Disqus comments are not live just yet because I'm not sure about what I'm going to do for the domain on this site. I'll probably restore the old domain at first just to have some continuity, but for now I like using the "free" domain from this site's new host, NearlyFreeSpeech.net.

Tue, 14 Jul 2015

Filezilla working again in Fedora 22

After many months during which the FileZilla FTP client would eat a ton of CPU and basically stop working in Fedora, whatever was wrong has been fixed, and the program is working once again.

After a FileZilla update caused the problem (and yes, I did contribute to the bug report), I set up gFTP because I need a working FTP client. And gFTP gets the job done. It's super fast. It's also not actively developed.

Maybe I'll go back to FileZilla. Maybe not. But it's nice to have the option.

Wed, 25 Sep 2013

Synchronizing a filesystem between a local drive and a server via ftp (or, as suggested, rsync or Unison)

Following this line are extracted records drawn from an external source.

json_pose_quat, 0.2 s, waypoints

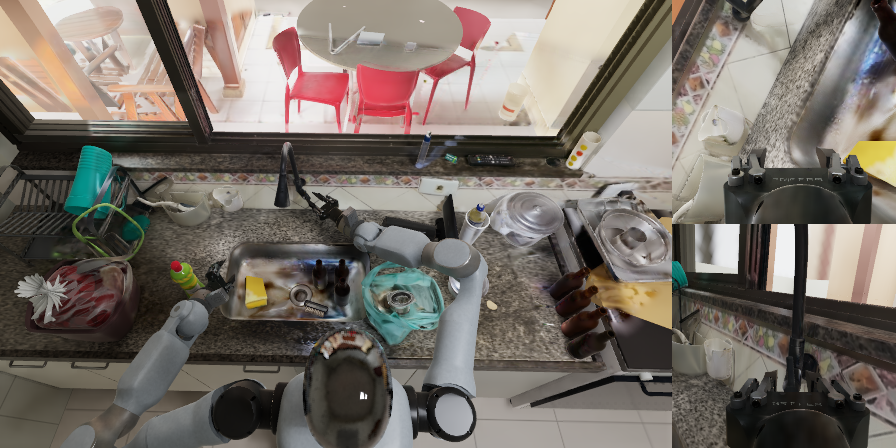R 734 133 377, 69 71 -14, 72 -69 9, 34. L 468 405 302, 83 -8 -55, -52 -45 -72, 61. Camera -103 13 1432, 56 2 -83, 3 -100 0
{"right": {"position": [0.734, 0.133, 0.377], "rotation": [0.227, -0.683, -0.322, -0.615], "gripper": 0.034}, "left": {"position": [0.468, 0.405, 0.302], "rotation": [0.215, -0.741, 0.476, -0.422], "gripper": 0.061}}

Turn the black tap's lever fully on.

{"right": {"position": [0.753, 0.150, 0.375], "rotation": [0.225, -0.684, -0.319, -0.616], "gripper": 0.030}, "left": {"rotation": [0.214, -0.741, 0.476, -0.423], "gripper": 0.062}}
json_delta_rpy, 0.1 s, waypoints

Is it possible to synchronize a local filesystem (really a directory and everything below it) with a filesystem/bunch-of-directories-and-files on a server with an ftp client application like FileZilla?

What I'm looking to do is create files and directories on my local drive and then use the client application to automatically (or at least semi-automatically) upload those new items to the server without me having to "drag them over" in the FTP client. I want to keep both directories in sync, much like Dropbox does, but without a third-party service in the middle, and without needing to upload the whole directory and contents, but just the changed/new items.

On the FileZilla forum, it is suggested that the tool for this job is not ftp but rsync.

I use rsync all the time for my local backups, and I'm not terribly well-versed in using it with ssh over the network, but I will look into this and see what I can come up with.

Others are suggesting Unison (1), (2), (3), (4) (5), which builds on rsync.

To make a long story I don't yet understand a whole lot shorter, rsync works in one direction, Unison in both, which can be better for backups when things are potentially changing on both server and client (or server and server, for that matter).

Problem with Unison: You must have Unison on both systems, and my shared hosting account's CentOS box doesn't offer it. It does have rsync, so I might have to go with that. Or I could just continue with my current arrangement of either working with the server's filesystem mounted over sftp most of the time, pushing local files over sftp some of the time, and using sftp to pull down backups on a regular basis.

Possible solution -- Csync: Rob suggests in the comments below that csync could work for this task. It only needs to be on the client side, and it both pushes and pulls files.

I've already installed it, and I'll look into making it work.

What I'm trying to do is keep filesystems in sync across different systems where there are potentially new and changed files on both sides.